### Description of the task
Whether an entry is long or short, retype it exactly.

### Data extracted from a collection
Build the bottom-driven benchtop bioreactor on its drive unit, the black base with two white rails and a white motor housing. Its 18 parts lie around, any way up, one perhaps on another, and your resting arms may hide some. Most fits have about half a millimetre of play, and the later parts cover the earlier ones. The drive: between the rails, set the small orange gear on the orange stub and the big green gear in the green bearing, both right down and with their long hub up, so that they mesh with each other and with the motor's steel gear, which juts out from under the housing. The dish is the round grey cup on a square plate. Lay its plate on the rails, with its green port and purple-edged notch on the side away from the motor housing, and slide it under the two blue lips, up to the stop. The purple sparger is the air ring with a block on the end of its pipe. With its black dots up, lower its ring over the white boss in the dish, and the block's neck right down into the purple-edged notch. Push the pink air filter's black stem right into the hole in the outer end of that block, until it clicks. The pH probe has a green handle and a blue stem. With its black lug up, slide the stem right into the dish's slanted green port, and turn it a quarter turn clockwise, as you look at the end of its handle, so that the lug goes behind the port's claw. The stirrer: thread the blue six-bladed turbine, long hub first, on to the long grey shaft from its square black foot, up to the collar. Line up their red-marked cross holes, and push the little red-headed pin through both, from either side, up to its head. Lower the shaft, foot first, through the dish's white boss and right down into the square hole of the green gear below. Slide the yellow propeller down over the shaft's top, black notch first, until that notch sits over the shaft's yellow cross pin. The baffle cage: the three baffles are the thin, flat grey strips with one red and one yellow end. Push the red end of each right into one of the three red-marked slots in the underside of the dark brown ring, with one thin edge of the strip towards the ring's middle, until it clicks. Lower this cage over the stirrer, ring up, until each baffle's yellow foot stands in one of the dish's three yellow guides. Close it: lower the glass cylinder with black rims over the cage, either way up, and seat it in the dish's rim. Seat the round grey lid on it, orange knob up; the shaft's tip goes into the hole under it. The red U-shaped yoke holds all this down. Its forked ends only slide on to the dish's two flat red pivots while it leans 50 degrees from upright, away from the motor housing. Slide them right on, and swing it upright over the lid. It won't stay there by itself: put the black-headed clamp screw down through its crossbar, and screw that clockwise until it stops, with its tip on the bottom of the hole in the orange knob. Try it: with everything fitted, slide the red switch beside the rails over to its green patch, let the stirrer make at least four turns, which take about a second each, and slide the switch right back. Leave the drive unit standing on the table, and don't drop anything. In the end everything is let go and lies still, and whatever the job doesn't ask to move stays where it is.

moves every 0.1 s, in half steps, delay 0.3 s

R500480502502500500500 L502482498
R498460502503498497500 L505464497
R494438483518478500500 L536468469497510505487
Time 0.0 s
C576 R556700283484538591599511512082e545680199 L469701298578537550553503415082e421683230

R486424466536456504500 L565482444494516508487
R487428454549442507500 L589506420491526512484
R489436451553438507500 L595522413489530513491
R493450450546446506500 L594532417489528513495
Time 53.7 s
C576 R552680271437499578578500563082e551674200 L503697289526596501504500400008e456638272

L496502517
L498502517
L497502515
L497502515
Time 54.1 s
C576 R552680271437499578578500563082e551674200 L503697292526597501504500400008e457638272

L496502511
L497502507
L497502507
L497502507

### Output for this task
Build the bottom-driven benchtop bioreactor on its drive unit, the black base with two white rails and a white motor housing. Its 18 parts lie around, any way up, one perhaps on another, and your resting arms may hide some. Most fits have about half a millimetre of play, and the later parts cover the earlier ones. The drive: between the rails, set the small orange gear on the orange stub and the big green gear in the green bearing, both right down and with their long hub up, so that they mesh with each other and with the motor's steel gear, which juts out from under the housing. The dish is the round grey cup on a square plate. Lay its plate on the rails, with its green port and purple-edged notch on the side away from the motor housing, and slide it under the two blue lips, up to the stop. The purple sparger is the air ring with a block on the end of its pipe. With its black dots up, lower its ring over the white boss in the dish, and the block's neck right down into the purple-edged notch. Push the pink air filter's black stem right into the hole in the outer end of that block, until it clicks. The pH probe has a green handle and a blue stem. With its black lug up, slide the stem right into the dish's slanted green port, and turn it a quarter turn clockwise, as you look at the end of its handle, so that the lug goes behind the port's claw. The stirrer: thread the blue six-bladed turbine, long hub first, on to the long grey shaft from its square black foot, up to the collar. Line up their red-marked cross holes, and push the little red-headed pin through both, from either side, up to its head. Lower the shaft, foot first, through the dish's white boss and right down into the square hole of the green gear below. Slide the yellow propeller down over the shaft's top, black notch first, until that notch sits over the shaft's yellow cross pin. The baffle cage: the three baffles are the thin, flat grey strips with one red and one yellow end. Push the red end of each right into one of the three red-marked slots in the underside of the dark brown ring, with one thin edge of the strip towards the ring's middle, until it clicks. Lower this cage over the stirrer, ring up, until each baffle's yellow foot stands in one of the dish's three yellow guides. Close it: lower the glass cylinder with black rims over the cage, either way up, and seat it in the dish's rim. Seat the round grey lid on it, orange knob up; the shaft's tip goes into the hole under it. The red U-shaped yoke holds all this down. Its forked ends only slide on to the dish's two flat red pivots while it leans 50 degrees from upright, away from the motor housing. Slide them right on, and swing it upright over the lid. It won't stay there by itself: put the black-headed clamp screw down through its crossbar, and screw that clockwise until it stops, with its tip on the bottom of the hole in the orange knob. Try it: with everything fitted, slide the red switch beside the rails over to its green patch, let the stirrer make at least four turns, which take about a second each, and slide the switch right back. Leave the drive unit standing on the table, and don't drop anything. In the end everything is let go and lies still, and whatever the job doesn't ask to move stays where it is.

moves every 0.1 s, in half steps, delay 0.3 s

R500480502502500500500 L502482498
R498460502503498497500 L505464497
R494438483518478500500 L536468469497510505487
Time 0.0 s
C576 R556700283484538591599511512082e545680199 L469701298578537550553503415082e421683230

R486424466536456504500 L565482444494516508487
R487428454549442507500 L589506420491526512484
R489436451553438507500 L595522413489530513491
R493450450546446506500 L594532417489528513495
Time 53.7 s
C576 R552680271437499578578500563082e551674200 L503697289526596501504500400008e456638272

L496502517
L498502517
L497502515
L497502515
Time 54.1 s
C576 R552680271437499578578500563082e551674200 L503697292526597501504500400008e457638272

L496502511
L497502507
L497502507
L497502507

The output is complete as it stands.